In a statement, Outdoor Adventures spokesman Graham Aldcroft said there are now no firearms on site and any time a sled dog will be euthanized in the future it will be done in a vet's office. "While we were aware of the relocation and euthanization of dogs at "Howling Dog Tours" we were completely unaware of the details of the incident until reading the WCB document Sunday," he stated in the release. Outdoor Adventures had a financial stake in 'Howling Dogs' with the operational control of the company in the hands of the worker referred to in the WCB ruling, according to CKNW. Outdoor Adventures is owned by 29-year-old Joey Houssian, whom Pique Magazine identifies as the son of Intrawest scion Joe Houssian.

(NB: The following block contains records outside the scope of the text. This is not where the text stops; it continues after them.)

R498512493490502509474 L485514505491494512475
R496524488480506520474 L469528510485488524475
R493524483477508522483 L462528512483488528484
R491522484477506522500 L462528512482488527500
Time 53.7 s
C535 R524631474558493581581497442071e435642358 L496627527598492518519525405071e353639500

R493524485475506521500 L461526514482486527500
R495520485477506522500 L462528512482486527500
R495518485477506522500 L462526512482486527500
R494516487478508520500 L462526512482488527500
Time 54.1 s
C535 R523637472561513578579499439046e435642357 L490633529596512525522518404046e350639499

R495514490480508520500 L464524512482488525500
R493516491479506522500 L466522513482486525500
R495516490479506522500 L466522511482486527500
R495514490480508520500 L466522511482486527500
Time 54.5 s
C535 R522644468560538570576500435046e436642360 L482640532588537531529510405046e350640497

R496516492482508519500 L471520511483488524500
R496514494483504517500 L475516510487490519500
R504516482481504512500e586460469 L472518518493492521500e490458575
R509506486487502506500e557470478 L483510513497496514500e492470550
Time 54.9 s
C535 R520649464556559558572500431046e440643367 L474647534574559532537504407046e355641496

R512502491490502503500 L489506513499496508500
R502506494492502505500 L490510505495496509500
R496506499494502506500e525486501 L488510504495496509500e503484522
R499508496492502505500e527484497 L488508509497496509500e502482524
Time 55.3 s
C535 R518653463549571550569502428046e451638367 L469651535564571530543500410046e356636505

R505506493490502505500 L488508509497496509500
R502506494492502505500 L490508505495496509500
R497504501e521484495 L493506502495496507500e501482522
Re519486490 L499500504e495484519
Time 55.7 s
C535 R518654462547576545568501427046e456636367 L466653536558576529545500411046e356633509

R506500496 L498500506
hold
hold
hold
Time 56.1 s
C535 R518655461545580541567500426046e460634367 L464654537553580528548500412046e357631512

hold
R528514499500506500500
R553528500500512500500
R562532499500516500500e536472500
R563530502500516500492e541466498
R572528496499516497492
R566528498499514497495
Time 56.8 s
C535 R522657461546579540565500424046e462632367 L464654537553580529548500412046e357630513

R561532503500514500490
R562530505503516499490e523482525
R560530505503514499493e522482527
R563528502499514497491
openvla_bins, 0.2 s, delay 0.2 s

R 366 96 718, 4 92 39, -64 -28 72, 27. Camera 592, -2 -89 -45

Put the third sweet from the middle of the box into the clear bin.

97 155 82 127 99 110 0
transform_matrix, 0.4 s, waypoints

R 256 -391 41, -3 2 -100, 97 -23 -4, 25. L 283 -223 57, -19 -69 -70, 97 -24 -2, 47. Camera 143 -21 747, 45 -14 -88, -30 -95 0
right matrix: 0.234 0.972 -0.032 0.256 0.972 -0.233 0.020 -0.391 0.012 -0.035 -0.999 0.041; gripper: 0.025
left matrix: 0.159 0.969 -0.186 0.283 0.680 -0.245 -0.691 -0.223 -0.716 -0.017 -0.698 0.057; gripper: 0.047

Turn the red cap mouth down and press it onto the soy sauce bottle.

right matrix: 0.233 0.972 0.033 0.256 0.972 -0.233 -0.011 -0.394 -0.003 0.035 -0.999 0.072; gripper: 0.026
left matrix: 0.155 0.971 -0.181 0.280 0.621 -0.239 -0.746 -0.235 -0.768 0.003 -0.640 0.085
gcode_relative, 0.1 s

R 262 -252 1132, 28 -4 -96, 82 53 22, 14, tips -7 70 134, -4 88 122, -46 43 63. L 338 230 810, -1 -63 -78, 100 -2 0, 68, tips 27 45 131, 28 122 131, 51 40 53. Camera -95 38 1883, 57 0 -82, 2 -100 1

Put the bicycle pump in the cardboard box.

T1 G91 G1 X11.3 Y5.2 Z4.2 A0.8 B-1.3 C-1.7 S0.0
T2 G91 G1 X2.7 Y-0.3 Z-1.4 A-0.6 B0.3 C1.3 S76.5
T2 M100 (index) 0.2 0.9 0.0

B.C. NDP leadership candidate Mike Farnworth said Monday that B.C. needs stronger protection for animals and tougher penalties against their abusers. Commenting on the Whistler dog cull and the Dawson Creek case where a dog's body was frozen in a tub of water, he said, "As an animal lover, I along with the vast majority of British Columbians find these stories despicable. Clearly, we need to send a stronger message to those who think animal abuse is acceptable. "We need to treat animal abuse as the horrific crime that it is. Anyone caught doing it should be significantly punished."